Raising children in a limited income household, when my children were young, often gave me a sense of frustration and disappointment. When the grocery budget did not meet the appetite of my quickly growing family I would, at times, feel life was not treating me fairly.
Over a period of months (when I first began to research my patriarchal line) I learned that George Acheson left Ireland in 1849 to come to Canada with a new bride. The young couple must have anticipated wonderfully good things ahead - because they knew if they escaped the Irish potatoe famine, life had to improve.
How could they have known that the bride (as yet unidentified in official records) would die during the crossing and be buried at sea. It nearly broke my heart to learn his dream for their fresh start was so dashed. He eventually became a policeman in the City of York (Toronto) and married a woman he met apparently on his beat. He kept the faith, had children and they had children and so on... and so on... and here I am.
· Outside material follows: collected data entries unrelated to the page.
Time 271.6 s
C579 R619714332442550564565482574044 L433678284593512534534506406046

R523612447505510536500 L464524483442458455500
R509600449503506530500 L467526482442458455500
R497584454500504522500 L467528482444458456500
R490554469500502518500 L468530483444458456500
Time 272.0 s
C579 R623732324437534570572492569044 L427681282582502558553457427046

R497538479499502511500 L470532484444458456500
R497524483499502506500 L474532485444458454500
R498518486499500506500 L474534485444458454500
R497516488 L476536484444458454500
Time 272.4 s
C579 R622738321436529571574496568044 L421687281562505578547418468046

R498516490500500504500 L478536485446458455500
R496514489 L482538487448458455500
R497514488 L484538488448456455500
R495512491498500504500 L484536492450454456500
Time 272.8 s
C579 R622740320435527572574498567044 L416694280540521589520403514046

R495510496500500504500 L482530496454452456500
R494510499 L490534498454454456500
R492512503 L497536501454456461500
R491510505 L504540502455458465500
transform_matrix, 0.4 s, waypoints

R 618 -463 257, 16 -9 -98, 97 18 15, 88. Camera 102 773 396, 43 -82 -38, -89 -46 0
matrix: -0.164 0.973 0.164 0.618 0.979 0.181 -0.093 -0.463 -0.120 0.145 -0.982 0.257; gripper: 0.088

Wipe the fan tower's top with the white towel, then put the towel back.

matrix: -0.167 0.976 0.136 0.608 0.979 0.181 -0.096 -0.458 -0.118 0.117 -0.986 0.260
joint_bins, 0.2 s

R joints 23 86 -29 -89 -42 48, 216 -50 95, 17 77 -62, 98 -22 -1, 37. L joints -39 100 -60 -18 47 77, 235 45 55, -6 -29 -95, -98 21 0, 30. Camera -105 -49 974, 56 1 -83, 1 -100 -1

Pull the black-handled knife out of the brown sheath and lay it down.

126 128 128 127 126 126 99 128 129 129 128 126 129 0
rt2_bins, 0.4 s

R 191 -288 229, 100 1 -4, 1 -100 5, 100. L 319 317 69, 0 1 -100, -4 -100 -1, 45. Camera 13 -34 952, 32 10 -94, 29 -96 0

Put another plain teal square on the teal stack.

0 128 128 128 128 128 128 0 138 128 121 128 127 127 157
Another record search offered me the Will of a family member. Again from Ireland, the deceased had so little property of value that leaving "gooseberry bushes" to family members was recorded. When poverty creates the need for such donations of good will, lessons about today's financial constraints are quickly brought into perspective.
Parenting pains...
As mentioned in an earlier posting, my third child, a son, Nathan was born intellectually impaired (my contracting measles during pregnancy). Nathan had hearing problems and is aphasic (lacks language/speech).
I felt a great deal of anxiety about Nathan when he was young. I prayed and begged God more days and nights than I can recall now, to make a miracle happen and to have Nat become whole. I also constantly asked"why?" and felt once again that life wasn't fair. No other parents in my immediate association had a child with a disability, until much later in Nat's life.
Then one evening, as I carefully reviewed a microfilm, again hunting for my Acheson ancestors, I began to collect the names found in birth records for children of a specific husband and wife. They had one, then a second, a third and even a fourth child all in the space of a few brief years. I had four children of my own, each born two years apart. I could see their little family in my mind.
Then, in the death records I reviewed later that night, I began to cry as I found the death of two of their youngsters. The reality of health care limitations, limited food products, warm homes, lack of daily conveniences like running water and flushing facilities were so apparent that my life looked like a picnic in retrospect to my ancestors. I might have to plan for Nat's ongoing needs, but I had supports and opportunities available to me that would never have been imagined to that bereft couple.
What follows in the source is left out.